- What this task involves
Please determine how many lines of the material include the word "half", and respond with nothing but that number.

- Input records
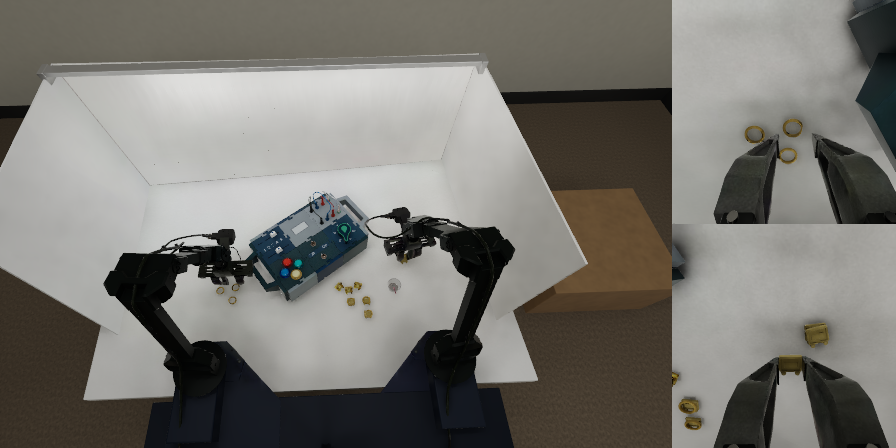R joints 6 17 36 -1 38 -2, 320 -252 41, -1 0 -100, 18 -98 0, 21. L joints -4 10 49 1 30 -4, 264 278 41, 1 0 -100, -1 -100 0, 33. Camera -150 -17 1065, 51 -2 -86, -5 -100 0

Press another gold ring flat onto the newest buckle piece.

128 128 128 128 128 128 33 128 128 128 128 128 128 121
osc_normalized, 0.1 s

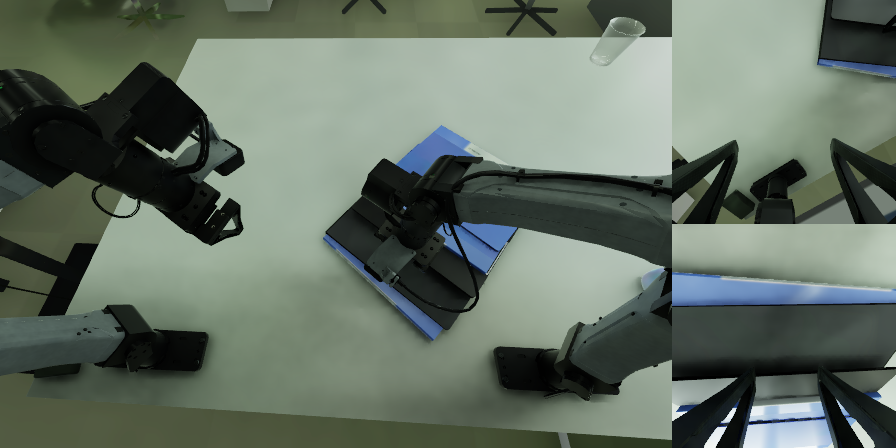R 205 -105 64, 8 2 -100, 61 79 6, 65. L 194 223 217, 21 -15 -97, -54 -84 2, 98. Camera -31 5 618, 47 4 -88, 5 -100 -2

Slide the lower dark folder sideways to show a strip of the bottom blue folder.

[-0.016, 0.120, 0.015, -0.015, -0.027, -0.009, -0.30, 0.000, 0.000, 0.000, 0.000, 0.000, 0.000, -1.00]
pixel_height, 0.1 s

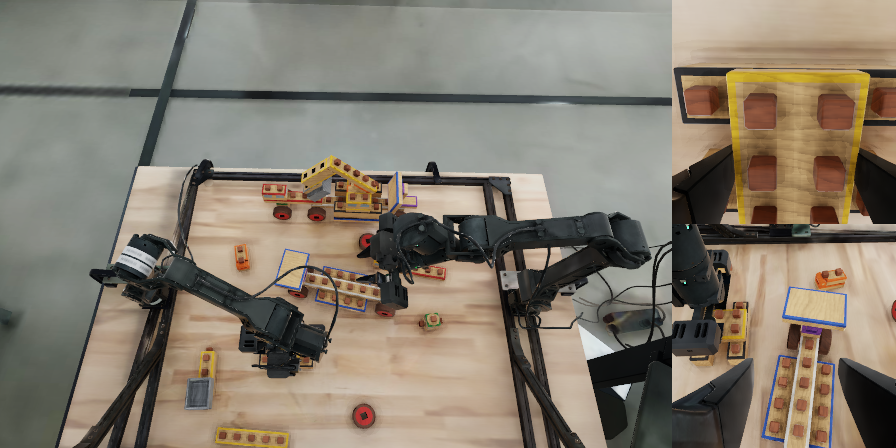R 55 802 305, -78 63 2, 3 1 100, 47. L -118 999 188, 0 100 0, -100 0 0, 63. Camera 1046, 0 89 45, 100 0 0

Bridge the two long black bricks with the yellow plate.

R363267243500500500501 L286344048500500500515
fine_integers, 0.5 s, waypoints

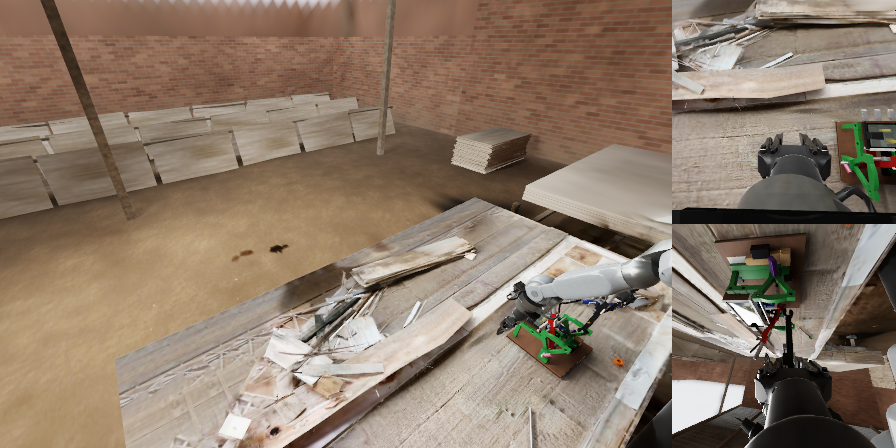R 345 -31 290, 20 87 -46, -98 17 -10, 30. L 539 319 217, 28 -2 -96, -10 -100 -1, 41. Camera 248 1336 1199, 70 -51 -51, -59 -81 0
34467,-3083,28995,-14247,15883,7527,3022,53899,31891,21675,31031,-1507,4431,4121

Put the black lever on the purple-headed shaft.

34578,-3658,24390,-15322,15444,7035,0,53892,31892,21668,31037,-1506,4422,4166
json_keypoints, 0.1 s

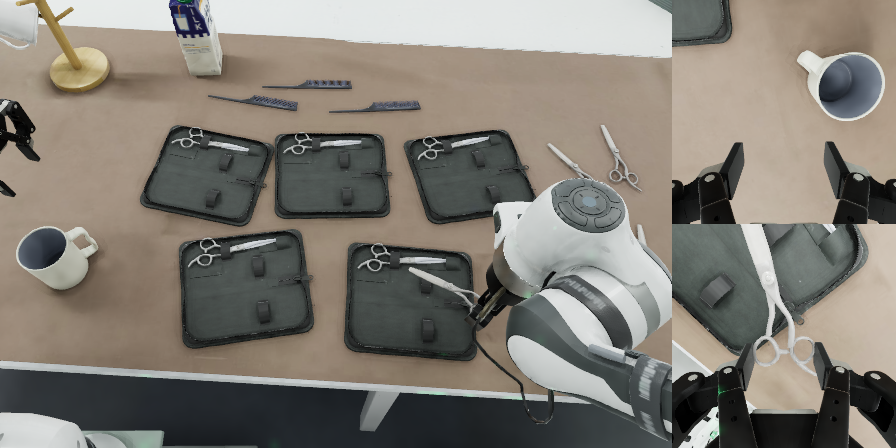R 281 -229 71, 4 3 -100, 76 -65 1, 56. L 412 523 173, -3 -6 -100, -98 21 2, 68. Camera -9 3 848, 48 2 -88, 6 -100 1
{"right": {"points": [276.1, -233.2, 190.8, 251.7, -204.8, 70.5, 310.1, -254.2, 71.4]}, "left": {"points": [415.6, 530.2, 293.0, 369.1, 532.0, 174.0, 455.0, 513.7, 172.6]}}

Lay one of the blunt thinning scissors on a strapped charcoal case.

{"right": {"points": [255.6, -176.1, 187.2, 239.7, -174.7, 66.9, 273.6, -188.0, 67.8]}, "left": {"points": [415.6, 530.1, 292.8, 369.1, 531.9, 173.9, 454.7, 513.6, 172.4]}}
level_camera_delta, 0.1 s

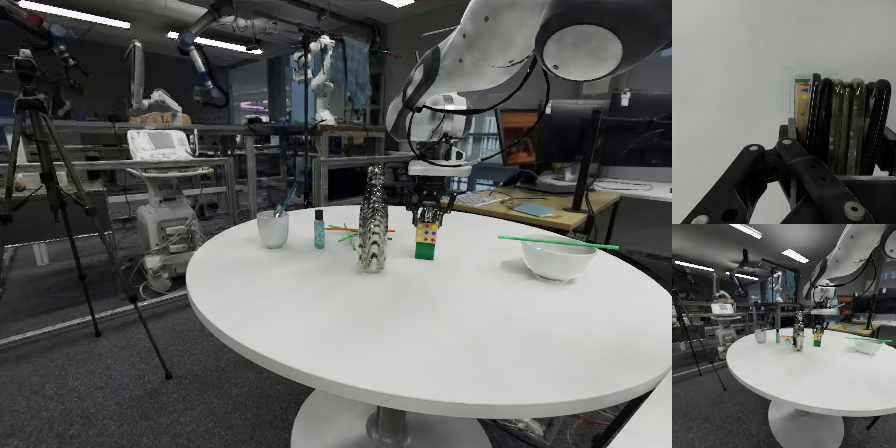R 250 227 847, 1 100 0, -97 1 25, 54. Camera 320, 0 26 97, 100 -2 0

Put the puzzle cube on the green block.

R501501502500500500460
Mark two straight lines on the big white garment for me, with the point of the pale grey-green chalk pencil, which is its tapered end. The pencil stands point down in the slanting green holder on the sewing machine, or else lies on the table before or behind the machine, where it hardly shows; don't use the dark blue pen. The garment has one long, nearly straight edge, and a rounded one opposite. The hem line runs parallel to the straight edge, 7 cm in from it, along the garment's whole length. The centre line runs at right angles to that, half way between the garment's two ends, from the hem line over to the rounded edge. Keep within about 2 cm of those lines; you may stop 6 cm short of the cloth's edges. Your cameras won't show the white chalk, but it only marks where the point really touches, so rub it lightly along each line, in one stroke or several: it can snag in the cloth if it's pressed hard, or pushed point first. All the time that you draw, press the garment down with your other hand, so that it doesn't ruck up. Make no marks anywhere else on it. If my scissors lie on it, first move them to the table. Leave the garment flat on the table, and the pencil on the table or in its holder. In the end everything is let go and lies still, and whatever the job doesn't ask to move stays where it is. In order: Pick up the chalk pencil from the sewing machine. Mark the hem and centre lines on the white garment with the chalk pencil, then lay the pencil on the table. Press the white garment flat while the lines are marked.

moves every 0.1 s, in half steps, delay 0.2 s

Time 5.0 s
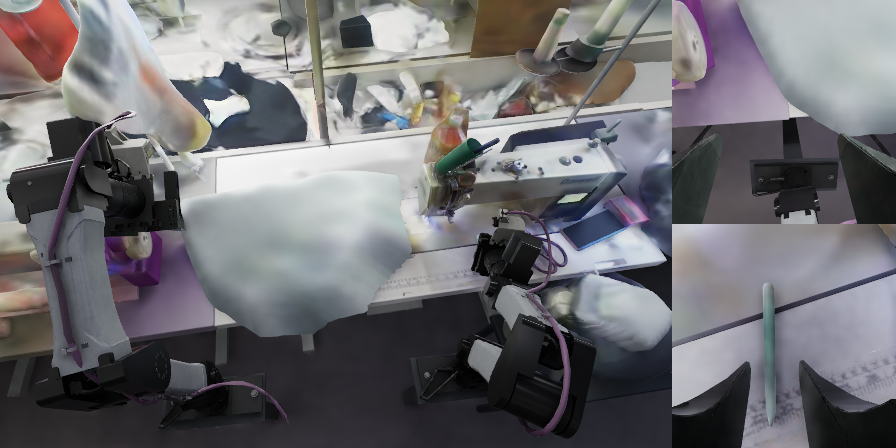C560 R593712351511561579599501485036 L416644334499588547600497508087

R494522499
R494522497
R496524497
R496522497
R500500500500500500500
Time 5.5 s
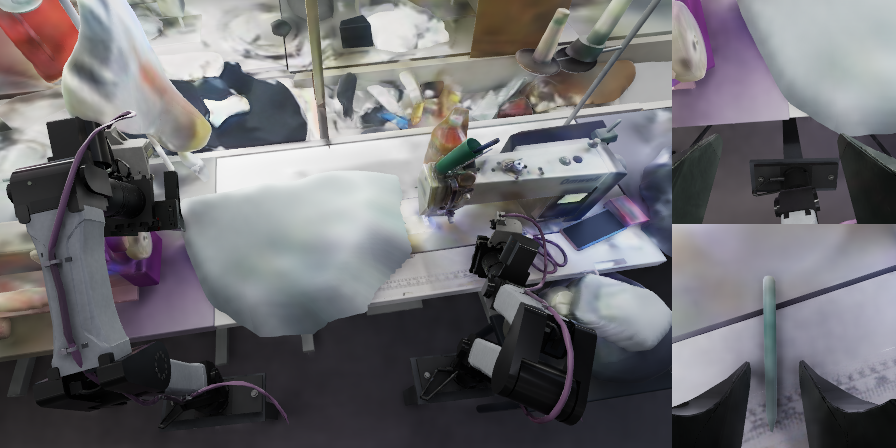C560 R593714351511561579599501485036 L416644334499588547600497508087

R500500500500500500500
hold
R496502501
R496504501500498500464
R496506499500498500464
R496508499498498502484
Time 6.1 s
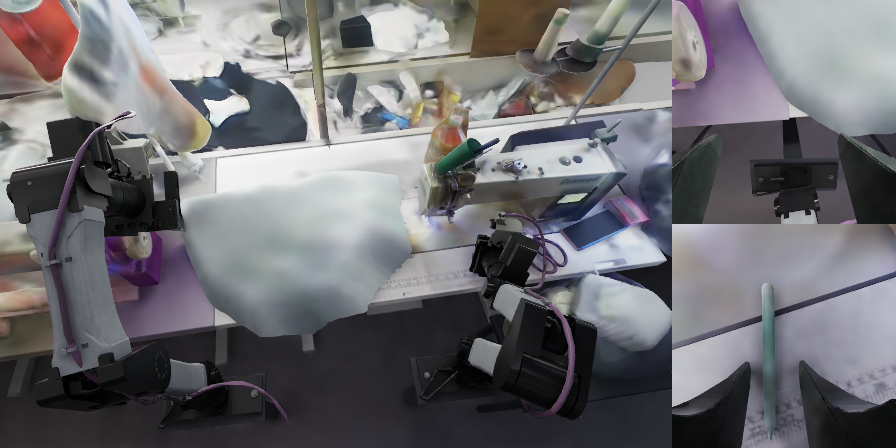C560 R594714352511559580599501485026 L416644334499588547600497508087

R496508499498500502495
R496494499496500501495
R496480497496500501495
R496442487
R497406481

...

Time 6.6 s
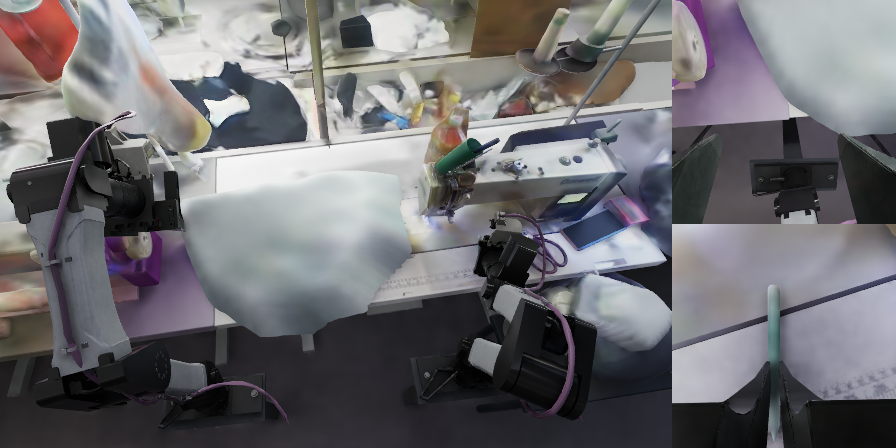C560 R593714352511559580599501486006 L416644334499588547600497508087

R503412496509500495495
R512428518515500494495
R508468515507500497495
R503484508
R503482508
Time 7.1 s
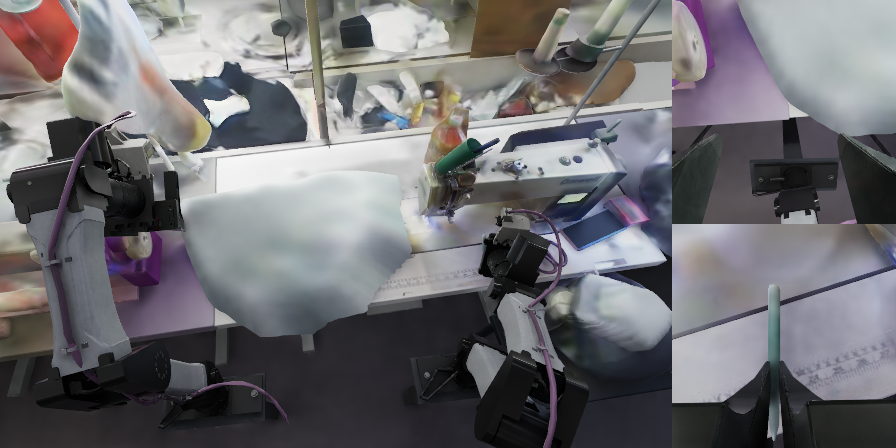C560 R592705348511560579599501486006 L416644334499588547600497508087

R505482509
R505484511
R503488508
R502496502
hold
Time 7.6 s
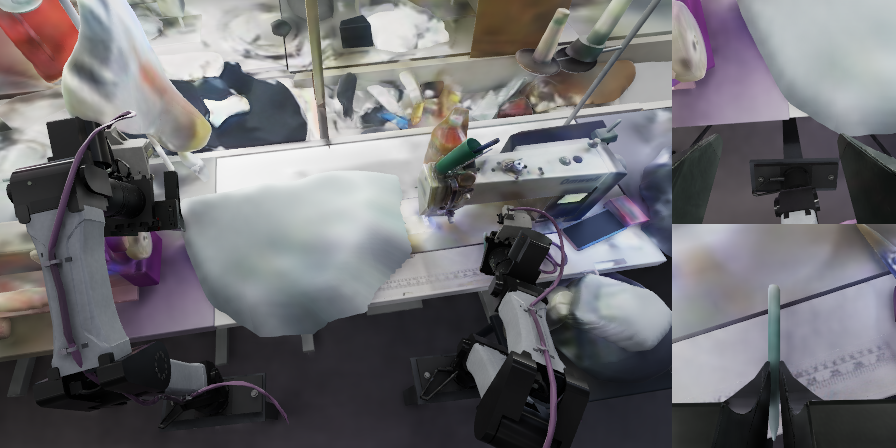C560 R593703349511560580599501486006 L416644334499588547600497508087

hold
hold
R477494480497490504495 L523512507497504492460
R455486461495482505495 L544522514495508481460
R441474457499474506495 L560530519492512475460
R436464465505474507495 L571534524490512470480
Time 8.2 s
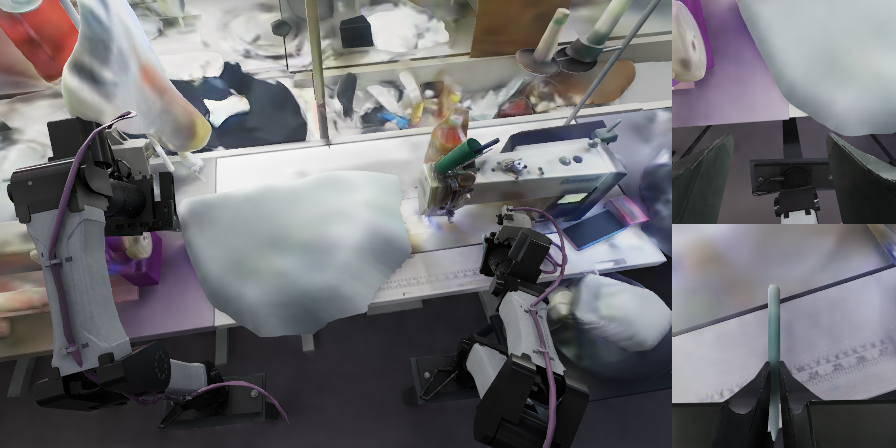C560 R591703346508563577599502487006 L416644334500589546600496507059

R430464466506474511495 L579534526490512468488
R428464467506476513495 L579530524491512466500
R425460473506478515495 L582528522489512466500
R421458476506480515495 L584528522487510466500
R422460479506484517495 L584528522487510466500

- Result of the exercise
2